Un héritage difficile
C’est d’ailleurs bien cette profusion d’expériences et de métissages, qui pose aujourd’hui problème. Quels groupes de pop, de rock ou d’électro peuvent désormais prétendre hériter des Talking Heads, et afficher une même ambition ? Les Daft Punk ? Il y a de ça chez eux, sauf qu’ils ont choisi une culture du loisir et du divertissement, qui peine parfois à enrichir notre vision du monde. Air ? Pourquoi pas, le groupe de Dunckel et Godin tissant des liens plutôt riches avec l’art, le cinéma ou la littérature, mais paraissant musicalement bien sage. Radiohead ? Il y a aussi de cela chez eux, leur parcours possédant quelques similitudes avec le groupe de Byrne. Animal Collective ? Ils possèdent un sens de l’expérimentation comparable, s’inspirent d’autres cultures, mais sont loin d’obtenir un même succès pop. Alors on a beau imaginer de multiples héritiers, on a beau adorer la musique actuelle, il faut bien avouer qu’en regard du parcours des Talking Heads, une grande part de la pop possède hélas aujourd’hui quelque chose de fondamentalement inculte, privilégiant le revival sur l’invention, la tradition sur l’expérimentation, le repli sur soi plutôt que l’ouverture au monde. Un constat un peu flippant tout de même, avec lequel sont d’accord certains de nos interviewés. Joakim : “Je trouve en effet qu’aujourd’hui ils sont un peu cités à tort et à travers, par les médias, dans les communiqués de presse des groupes, mais ça ne dépasse finalement pas le stade du sample mal fait. On ne sent pas derrière ces nombreux groupes, une véritable influence, une véritable compréhension de leur musique”. Manu Barron : “Le groupe défendait et illustrait l’utopie d’une sorte de culture globale. Il y a chez eux à la fois une reflexion sur l’image, le texte, la scénographie… Une sensation de truc immense. Bon, c’est aussi et d’abord le groupe de David Byrne.
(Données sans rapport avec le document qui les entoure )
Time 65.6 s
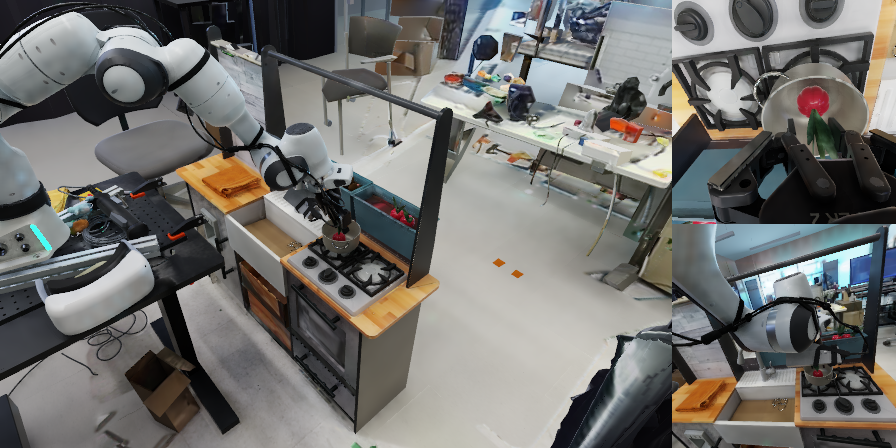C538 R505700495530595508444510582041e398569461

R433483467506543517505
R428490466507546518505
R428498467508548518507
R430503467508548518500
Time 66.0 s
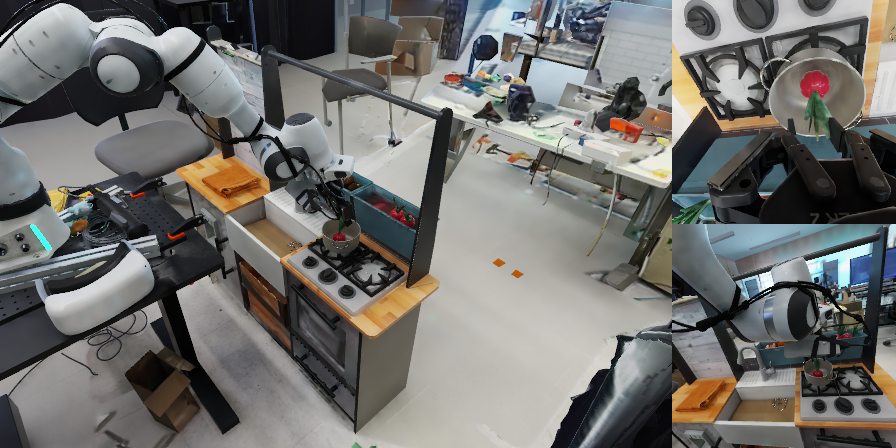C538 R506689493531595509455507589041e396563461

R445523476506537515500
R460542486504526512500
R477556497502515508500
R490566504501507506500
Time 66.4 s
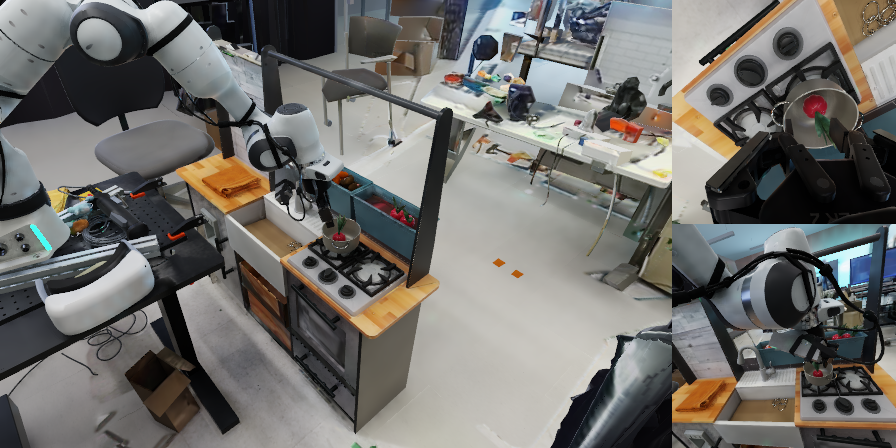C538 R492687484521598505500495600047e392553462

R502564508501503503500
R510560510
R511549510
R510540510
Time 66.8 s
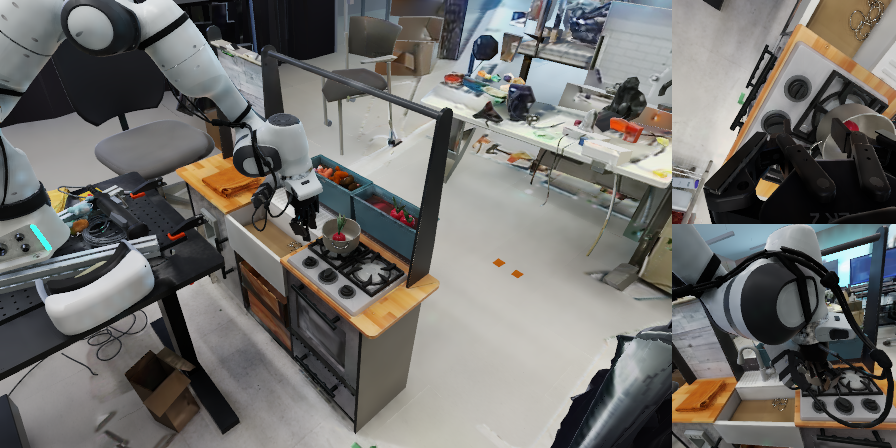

Un artiste véritablement total, au sens où c’est quelqu’un qui allie une part de folie, d’originalité, de clairvoyance et de génie. Et qu’il est assez difficile de retrouver aujourd’hui avec une telle intensité. Il y a bien sûr aujourd’hui des showmen, des hype-men, des types hyper talentueux, mais pas toujours de personnalités aussi complexes. Donc, c’est un peu normal que les groupes actuels se bornent parfois, même sans le savoir, à pomper leur son. Car il est très difficile de rivaliser et de s’inspirer d’une telle richesse, d’une telle complexité, d’un talent aussi unique que celui de Byrne”.
Alors, à quand un nouveau groupe capable de rivaliser avec cet âge d’or ?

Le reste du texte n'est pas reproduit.